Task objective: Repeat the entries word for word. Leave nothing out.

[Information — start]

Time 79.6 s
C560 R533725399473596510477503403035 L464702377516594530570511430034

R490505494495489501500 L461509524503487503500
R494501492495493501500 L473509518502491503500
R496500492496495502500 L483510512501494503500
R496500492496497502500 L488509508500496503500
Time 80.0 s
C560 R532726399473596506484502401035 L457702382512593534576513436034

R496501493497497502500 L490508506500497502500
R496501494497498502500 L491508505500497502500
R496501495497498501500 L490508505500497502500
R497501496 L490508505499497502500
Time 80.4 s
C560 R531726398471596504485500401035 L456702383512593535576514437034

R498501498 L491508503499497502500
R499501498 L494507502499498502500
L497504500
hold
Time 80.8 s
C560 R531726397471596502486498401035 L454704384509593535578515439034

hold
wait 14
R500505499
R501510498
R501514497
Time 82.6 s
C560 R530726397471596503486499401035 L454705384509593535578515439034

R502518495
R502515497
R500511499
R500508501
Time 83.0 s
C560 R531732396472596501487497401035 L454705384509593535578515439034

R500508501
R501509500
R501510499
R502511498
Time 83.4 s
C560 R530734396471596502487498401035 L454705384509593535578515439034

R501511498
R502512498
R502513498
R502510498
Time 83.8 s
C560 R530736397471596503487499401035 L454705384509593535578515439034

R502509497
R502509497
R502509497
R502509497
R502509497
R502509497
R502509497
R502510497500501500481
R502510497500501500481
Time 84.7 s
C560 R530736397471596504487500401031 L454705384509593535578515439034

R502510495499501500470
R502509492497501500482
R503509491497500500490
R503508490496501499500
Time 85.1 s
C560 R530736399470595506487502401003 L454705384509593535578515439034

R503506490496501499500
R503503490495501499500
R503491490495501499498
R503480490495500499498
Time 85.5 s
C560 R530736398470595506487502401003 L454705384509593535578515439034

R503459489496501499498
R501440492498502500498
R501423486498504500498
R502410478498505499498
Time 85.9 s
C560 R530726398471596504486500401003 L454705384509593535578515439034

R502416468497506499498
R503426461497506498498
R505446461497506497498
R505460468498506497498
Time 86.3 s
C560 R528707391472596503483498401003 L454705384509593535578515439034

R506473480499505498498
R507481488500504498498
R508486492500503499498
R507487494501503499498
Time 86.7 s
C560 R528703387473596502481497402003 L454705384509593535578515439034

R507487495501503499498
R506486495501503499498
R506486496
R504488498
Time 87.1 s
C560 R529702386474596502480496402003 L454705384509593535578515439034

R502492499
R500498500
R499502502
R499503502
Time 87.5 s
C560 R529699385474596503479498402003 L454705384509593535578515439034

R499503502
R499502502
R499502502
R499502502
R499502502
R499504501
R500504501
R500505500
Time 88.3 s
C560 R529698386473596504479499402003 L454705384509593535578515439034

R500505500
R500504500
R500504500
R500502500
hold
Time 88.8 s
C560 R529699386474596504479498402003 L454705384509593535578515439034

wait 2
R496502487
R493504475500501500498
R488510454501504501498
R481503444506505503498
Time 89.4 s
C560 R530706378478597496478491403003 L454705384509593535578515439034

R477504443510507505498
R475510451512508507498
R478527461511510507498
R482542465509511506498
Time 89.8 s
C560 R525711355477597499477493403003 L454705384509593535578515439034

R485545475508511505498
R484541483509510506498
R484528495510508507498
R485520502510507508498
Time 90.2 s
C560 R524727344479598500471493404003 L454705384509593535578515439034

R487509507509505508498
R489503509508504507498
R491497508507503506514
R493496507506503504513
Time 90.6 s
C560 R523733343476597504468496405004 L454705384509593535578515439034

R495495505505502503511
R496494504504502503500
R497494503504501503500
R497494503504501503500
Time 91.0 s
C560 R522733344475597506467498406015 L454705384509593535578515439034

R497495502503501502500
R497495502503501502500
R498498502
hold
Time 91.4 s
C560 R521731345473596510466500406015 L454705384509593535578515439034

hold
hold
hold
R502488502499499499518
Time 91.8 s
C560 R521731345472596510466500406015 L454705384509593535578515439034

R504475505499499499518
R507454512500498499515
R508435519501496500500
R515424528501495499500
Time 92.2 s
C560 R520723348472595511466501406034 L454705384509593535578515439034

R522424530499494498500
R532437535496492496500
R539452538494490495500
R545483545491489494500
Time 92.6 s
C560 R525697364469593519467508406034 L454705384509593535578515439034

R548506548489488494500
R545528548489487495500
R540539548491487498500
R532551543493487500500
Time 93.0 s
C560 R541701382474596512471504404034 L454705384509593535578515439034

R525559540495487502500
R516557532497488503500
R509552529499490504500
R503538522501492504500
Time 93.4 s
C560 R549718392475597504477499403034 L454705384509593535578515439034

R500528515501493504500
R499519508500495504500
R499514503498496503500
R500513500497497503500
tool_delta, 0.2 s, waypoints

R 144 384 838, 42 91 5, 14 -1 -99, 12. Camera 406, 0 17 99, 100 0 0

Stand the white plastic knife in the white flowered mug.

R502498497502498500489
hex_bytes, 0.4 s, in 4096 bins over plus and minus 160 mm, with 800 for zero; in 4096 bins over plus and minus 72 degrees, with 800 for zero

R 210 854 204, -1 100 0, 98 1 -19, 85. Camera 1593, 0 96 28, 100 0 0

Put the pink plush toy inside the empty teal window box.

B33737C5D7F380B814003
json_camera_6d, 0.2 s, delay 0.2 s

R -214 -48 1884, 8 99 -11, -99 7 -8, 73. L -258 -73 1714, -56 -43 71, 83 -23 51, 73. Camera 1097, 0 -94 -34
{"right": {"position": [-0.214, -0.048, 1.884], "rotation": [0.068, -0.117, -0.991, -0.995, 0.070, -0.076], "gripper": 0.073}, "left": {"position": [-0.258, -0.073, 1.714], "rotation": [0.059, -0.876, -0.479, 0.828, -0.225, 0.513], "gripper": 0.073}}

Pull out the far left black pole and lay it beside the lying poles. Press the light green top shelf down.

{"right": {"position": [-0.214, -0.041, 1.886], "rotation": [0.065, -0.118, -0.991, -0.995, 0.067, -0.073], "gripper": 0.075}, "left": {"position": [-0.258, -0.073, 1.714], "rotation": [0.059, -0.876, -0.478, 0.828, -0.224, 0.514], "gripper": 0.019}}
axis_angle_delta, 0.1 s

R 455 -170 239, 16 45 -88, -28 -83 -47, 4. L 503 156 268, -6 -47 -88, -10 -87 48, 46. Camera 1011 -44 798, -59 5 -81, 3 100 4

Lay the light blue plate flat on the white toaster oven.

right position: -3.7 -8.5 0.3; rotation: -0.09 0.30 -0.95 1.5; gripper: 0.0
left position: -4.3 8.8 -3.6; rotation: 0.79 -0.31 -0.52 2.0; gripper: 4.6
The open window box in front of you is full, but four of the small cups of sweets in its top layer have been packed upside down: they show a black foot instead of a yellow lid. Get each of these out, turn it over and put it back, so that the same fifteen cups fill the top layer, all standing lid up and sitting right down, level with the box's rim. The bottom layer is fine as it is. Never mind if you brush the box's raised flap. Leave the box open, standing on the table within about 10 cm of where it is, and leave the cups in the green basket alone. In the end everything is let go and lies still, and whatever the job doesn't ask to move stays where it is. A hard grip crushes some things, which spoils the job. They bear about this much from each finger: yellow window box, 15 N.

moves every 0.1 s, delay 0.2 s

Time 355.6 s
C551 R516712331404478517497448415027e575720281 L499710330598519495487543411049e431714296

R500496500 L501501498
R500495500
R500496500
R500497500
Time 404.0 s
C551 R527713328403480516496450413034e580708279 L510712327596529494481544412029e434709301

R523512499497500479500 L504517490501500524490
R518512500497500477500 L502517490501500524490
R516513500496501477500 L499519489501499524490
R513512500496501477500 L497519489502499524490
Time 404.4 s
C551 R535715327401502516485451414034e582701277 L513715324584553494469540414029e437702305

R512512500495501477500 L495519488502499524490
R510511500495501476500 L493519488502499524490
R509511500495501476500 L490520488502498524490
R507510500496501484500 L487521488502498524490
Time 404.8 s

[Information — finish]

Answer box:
Time 79.6 s
C560 R533725399473596510477503403035 L464702377516594530570511430034

R490505494495489501500 L461509524503487503500
R494501492495493501500 L473509518502491503500
R496500492496495502500 L483510512501494503500
R496500492496497502500 L488509508500496503500
Time 80.0 s
C560 R532726399473596506484502401035 L457702382512593534576513436034

R496501493497497502500 L490508506500497502500
R496501494497498502500 L491508505500497502500
R496501495497498501500 L490508505500497502500
R497501496 L490508505499497502500
Time 80.4 s
C560 R531726398471596504485500401035 L456702383512593535576514437034

R498501498 L491508503499497502500
R499501498 L494507502499498502500
L497504500
hold
Time 80.8 s
C560 R531726397471596502486498401035 L454704384509593535578515439034

hold
wait 14
R500505499
R501510498
R501514497
Time 82.6 s
C560 R530726397471596503486499401035 L454705384509593535578515439034

R502518495
R502515497
R500511499
R500508501
Time 83.0 s
C560 R531732396472596501487497401035 L454705384509593535578515439034

R500508501
R501509500
R501510499
R502511498
Time 83.4 s
C560 R530734396471596502487498401035 L454705384509593535578515439034

R501511498
R502512498
R502513498
R502510498
Time 83.8 s
C560 R530736397471596503487499401035 L454705384509593535578515439034

R502509497
R502509497
R502509497
R502509497
R502509497
R502509497
R502509497
R502510497500501500481
R502510497500501500481
Time 84.7 s
C560 R530736397471596504487500401031 L454705384509593535578515439034

R502510495499501500470
R502509492497501500482
R503509491497500500490
R503508490496501499500
Time 85.1 s
C560 R530736399470595506487502401003 L454705384509593535578515439034

R503506490496501499500
R503503490495501499500
R503491490495501499498
R503480490495500499498
Time 85.5 s
C560 R530736398470595506487502401003 L454705384509593535578515439034

R503459489496501499498
R501440492498502500498
R501423486498504500498
R502410478498505499498
Time 85.9 s
C560 R530726398471596504486500401003 L454705384509593535578515439034

R502416468497506499498
R503426461497506498498
R505446461497506497498
R505460468498506497498
Time 86.3 s
C560 R528707391472596503483498401003 L454705384509593535578515439034

R506473480499505498498
R507481488500504498498
R508486492500503499498
R507487494501503499498
Time 86.7 s
C560 R528703387473596502481497402003 L454705384509593535578515439034

R507487495501503499498
R506486495501503499498
R506486496
R504488498
Time 87.1 s
C560 R529702386474596502480496402003 L454705384509593535578515439034

R502492499
R500498500
R499502502
R499503502
Time 87.5 s
C560 R529699385474596503479498402003 L454705384509593535578515439034

R499503502
R499502502
R499502502
R499502502
R499502502
R499504501
R500504501
R500505500
Time 88.3 s
C560 R529698386473596504479499402003 L454705384509593535578515439034

R500505500
R500504500
R500504500
R500502500
hold
Time 88.8 s
C560 R529699386474596504479498402003 L454705384509593535578515439034

wait 2
R496502487
R493504475500501500498
R488510454501504501498
R481503444506505503498
Time 89.4 s
C560 R530706378478597496478491403003 L454705384509593535578515439034

R477504443510507505498
R475510451512508507498
R478527461511510507498
R482542465509511506498
Time 89.8 s
C560 R525711355477597499477493403003 L454705384509593535578515439034

R485545475508511505498
R484541483509510506498
R484528495510508507498
R485520502510507508498
Time 90.2 s
C560 R524727344479598500471493404003 L454705384509593535578515439034

R487509507509505508498
R489503509508504507498
R491497508507503506514
R493496507506503504513
Time 90.6 s
C560 R523733343476597504468496405004 L454705384509593535578515439034

R495495505505502503511
R496494504504502503500
R497494503504501503500
R497494503504501503500
Time 91.0 s
C560 R522733344475597506467498406015 L454705384509593535578515439034

R497495502503501502500
R497495502503501502500
R498498502
hold
Time 91.4 s
C560 R521731345473596510466500406015 L454705384509593535578515439034

hold
hold
hold
R502488502499499499518
Time 91.8 s
C560 R521731345472596510466500406015 L454705384509593535578515439034

R504475505499499499518
R507454512500498499515
R508435519501496500500
R515424528501495499500
Time 92.2 s
C560 R520723348472595511466501406034 L454705384509593535578515439034

R522424530499494498500
R532437535496492496500
R539452538494490495500
R545483545491489494500
Time 92.6 s
C560 R525697364469593519467508406034 L454705384509593535578515439034

R548506548489488494500
R545528548489487495500
R540539548491487498500
R532551543493487500500
Time 93.0 s
C560 R541701382474596512471504404034 L454705384509593535578515439034

R525559540495487502500
R516557532497488503500
R509552529499490504500
R503538522501492504500
Time 93.4 s
C560 R549718392475597504477499403034 L454705384509593535578515439034

R500528515501493504500
R499519508500495504500
R499514503498496503500
R500513500497497503500
tool_delta, 0.2 s, waypoints

R 144 384 838, 42 91 5, 14 -1 -99, 12. Camera 406, 0 17 99, 100 0 0

Stand the white plastic knife in the white flowered mug.

R502498497502498500489
hex_bytes, 0.4 s, in 4096 bins over plus and minus 160 mm, with 800 for zero; in 4096 bins over plus and minus 72 degrees, with 800 for zero

R 210 854 204, -1 100 0, 98 1 -19, 85. Camera 1593, 0 96 28, 100 0 0

Put the pink plush toy inside the empty teal window box.

B33737C5D7F380B814003
json_camera_6d, 0.2 s, delay 0.2 s

R -214 -48 1884, 8 99 -11, -99 7 -8, 73. L -258 -73 1714, -56 -43 71, 83 -23 51, 73. Camera 1097, 0 -94 -34
{"right": {"position": [-0.214, -0.048, 1.884], "rotation": [0.068, -0.117, -0.991, -0.995, 0.070, -0.076], "gripper": 0.073}, "left": {"position": [-0.258, -0.073, 1.714], "rotation": [0.059, -0.876, -0.479, 0.828, -0.225, 0.513], "gripper": 0.073}}

Pull out the far left black pole and lay it beside the lying poles. Press the light green top shelf down.

{"right": {"position": [-0.214, -0.041, 1.886], "rotation": [0.065, -0.118, -0.991, -0.995, 0.067, -0.073], "gripper": 0.075}, "left": {"position": [-0.258, -0.073, 1.714], "rotation": [0.059, -0.876, -0.478, 0.828, -0.224, 0.514], "gripper": 0.019}}
axis_angle_delta, 0.1 s

R 455 -170 239, 16 45 -88, -28 -83 -47, 4. L 503 156 268, -6 -47 -88, -10 -87 48, 46. Camera 1011 -44 798, -59 5 -81, 3 100 4

Lay the light blue plate flat on the white toaster oven.

right position: -3.7 -8.5 0.3; rotation: -0.09 0.30 -0.95 1.5; gripper: 0.0
left position: -4.3 8.8 -3.6; rotation: 0.79 -0.31 -0.52 2.0; gripper: 4.6
The open window box in front of you is full, but four of the small cups of sweets in its top layer have been packed upside down: they show a black foot instead of a yellow lid. Get each of these out, turn it over and put it back, so that the same fifteen cups fill the top layer, all standing lid up and sitting right down, level with the box's rim. The bottom layer is fine as it is. Never mind if you brush the box's raised flap. Leave the box open, standing on the table within about 10 cm of where it is, and leave the cups in the green basket alone. In the end everything is let go and lies still, and whatever the job doesn't ask to move stays where it is. A hard grip crushes some things, which spoils the job. They bear about this much from each finger: yellow window box, 15 N.

moves every 0.1 s, delay 0.2 s

Time 355.6 s
C551 R516712331404478517497448415027e575720281 L499710330598519495487543411049e431714296

R500496500 L501501498
R500495500
R500496500
R500497500
Time 404.0 s
C551 R527713328403480516496450413034e580708279 L510712327596529494481544412029e434709301

R523512499497500479500 L504517490501500524490
R518512500497500477500 L502517490501500524490
R516513500496501477500 L499519489501499524490
R513512500496501477500 L497519489502499524490
Time 404.4 s
C551 R535715327401502516485451414034e582701277 L513715324584553494469540414029e437702305

R512512500495501477500 L495519488502499524490
R510511500495501476500 L493519488502499524490
R509511500495501476500 L490520488502498524490
R507510500496501484500 L487521488502498524490
Time 404.8 s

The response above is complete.